Efficiency and speed benchmarking

Apart from assessing the forecasting accuracy of DeepFeatTime, we also evaluated its speed and efficiency, which are crucial factors in dynamic and uncertain business environments. DeepFeatTimeGPT is integrated into an end-to-end forecasting pipeline that streamlines data collection, processing, and forecasting, enabling the entire financial forecasting process to be executed with just one click. We measured both the inference time required to generate a forecast and the end-to-end time required to collect, clean, process, forecast, and visualize the data. Our results are displayed in Table 4.

To conduct our efficiency benchmarking, we ran the model on a GPU instance (g4dn.xlarge) on AWS, which has a cost of $0.526 per hour. To estimate the cost of an analyst, we used the average cost of $77 for an investment analyst in the US according to Glassdoor (2023). For the time requirements of analysts, we made assumptions based on our own experience working with clients and conducting interviews. We used optimistic estimates of 10 minutes for a single forecast of one financial measure and 60 minutes for the end-to-end process of collecting, preparing, processing, analyzing, and visualizing financial data. It is important to note that although our benchmarking was limited to forecasting 3 metrics, our model is optimized to work out of the box for 78 financial performance measures.

The future of financial forecasting is hybrid

Our DeepFeatTimeGPT model is a powerful tool for financial forecasting, but it is not intended to replace human analysts. Rather, it is designed to complement and enhance their capabilities, enabling them to focus their time and expertise where it is most needed. The model provides accurate and reliable predictions by quickly analyzing vast amounts of financial data, identifying trends and patterns, and making predictions in seconds. This frees up human analysts' time and allows them to interpret the results, apply their business knowledge, and make strategic decisions.

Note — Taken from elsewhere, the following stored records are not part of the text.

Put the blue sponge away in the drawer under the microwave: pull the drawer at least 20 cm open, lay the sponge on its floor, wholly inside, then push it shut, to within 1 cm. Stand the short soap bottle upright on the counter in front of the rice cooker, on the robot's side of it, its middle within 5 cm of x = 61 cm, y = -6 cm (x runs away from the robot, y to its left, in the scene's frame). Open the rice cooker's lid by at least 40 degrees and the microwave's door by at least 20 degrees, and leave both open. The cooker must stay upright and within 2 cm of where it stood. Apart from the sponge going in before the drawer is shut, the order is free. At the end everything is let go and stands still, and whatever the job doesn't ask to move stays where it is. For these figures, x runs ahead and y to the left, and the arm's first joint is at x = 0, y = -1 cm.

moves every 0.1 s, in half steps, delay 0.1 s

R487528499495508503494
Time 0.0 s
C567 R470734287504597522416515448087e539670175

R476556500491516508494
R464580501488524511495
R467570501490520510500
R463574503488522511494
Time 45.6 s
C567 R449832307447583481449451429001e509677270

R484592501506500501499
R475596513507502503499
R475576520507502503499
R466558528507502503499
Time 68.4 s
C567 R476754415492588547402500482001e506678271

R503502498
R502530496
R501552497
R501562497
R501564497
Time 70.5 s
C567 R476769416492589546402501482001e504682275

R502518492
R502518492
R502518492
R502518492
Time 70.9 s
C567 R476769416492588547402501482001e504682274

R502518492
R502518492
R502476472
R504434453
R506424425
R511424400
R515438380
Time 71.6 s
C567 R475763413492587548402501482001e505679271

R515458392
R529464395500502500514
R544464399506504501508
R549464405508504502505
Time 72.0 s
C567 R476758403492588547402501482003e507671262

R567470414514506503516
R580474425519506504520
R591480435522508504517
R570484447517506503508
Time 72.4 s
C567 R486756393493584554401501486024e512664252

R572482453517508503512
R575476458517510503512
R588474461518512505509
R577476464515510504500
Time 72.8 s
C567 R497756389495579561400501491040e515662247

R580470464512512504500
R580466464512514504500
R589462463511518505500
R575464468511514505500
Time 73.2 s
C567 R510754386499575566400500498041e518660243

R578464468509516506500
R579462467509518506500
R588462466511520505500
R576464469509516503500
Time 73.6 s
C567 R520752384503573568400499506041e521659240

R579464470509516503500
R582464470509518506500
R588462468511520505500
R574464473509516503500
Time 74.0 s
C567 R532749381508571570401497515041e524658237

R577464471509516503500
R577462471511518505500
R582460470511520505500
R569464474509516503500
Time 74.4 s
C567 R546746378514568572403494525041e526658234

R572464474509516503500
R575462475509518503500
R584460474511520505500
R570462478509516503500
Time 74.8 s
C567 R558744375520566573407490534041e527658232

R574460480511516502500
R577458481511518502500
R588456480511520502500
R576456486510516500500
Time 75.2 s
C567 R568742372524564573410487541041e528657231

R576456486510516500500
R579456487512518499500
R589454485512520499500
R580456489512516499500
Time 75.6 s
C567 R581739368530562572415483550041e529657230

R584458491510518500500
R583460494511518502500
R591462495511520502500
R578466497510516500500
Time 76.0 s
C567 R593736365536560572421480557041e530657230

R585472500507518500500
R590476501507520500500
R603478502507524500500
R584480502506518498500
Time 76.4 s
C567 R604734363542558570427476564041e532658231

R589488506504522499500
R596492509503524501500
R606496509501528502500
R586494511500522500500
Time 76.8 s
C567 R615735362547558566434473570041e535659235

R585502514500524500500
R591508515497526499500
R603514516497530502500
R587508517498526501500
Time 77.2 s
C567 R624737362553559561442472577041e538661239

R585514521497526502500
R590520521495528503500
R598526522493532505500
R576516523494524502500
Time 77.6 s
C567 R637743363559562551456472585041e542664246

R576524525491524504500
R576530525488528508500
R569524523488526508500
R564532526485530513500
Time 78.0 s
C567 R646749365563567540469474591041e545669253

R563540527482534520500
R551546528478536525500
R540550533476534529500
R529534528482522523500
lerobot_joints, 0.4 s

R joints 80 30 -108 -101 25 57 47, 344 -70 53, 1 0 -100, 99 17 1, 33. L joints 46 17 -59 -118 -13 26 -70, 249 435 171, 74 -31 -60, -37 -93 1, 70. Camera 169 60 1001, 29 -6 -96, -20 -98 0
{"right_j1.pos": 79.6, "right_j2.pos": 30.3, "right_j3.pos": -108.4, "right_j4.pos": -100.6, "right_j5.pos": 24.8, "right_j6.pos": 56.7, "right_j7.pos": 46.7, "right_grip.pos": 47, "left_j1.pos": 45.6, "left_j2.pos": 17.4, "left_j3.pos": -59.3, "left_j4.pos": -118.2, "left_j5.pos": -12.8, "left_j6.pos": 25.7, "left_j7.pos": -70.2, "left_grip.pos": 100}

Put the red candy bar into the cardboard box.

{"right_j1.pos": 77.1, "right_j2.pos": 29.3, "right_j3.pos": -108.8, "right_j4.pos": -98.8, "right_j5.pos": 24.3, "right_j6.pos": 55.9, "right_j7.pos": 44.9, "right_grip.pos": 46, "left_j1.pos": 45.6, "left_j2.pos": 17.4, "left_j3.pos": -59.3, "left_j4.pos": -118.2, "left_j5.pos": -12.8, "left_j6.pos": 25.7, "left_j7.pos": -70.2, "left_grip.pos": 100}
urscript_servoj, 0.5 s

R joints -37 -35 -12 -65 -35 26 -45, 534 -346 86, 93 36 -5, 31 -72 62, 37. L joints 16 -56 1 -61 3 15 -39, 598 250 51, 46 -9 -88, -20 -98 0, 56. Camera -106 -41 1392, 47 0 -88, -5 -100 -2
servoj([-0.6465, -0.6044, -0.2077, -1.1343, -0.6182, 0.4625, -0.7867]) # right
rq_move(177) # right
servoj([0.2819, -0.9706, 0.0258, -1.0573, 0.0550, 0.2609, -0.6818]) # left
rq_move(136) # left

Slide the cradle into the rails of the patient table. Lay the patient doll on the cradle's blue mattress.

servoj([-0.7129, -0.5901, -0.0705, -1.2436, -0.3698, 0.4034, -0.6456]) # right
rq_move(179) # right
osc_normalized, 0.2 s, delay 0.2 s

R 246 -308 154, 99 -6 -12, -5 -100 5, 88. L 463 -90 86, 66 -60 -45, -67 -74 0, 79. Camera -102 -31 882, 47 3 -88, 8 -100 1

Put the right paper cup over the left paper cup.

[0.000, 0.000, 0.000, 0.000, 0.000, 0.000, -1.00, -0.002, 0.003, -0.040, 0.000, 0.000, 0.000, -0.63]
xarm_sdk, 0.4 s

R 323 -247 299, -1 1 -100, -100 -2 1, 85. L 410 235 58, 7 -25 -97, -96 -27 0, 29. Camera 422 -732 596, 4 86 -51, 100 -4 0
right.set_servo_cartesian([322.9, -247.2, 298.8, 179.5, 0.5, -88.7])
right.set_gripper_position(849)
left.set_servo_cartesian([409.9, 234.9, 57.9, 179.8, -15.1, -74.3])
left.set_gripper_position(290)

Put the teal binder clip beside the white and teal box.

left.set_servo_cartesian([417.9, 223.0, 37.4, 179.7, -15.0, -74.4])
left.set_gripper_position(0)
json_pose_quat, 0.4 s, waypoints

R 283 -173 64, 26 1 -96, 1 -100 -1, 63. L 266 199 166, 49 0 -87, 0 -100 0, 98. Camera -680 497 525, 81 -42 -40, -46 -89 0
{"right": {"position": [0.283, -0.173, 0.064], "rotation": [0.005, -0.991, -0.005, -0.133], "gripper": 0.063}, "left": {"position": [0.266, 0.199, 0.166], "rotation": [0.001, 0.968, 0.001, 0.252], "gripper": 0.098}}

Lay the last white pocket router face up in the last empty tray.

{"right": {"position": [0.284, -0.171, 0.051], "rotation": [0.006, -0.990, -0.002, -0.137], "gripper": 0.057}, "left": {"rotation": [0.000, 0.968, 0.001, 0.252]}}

By combining the strengths of our model with the expertise of human analysts, we can achieve superior results in financial forecasting. Our model enables faster, more accurate, and cost-effective predictions, while human analysts can provide the insight and context necessary to apply those predictions to real-world scenarios. With Hybrid Intelligence®, we can drive greater success and growth for businesses and investors, powered by the synergy of human intuition and AI augmentation.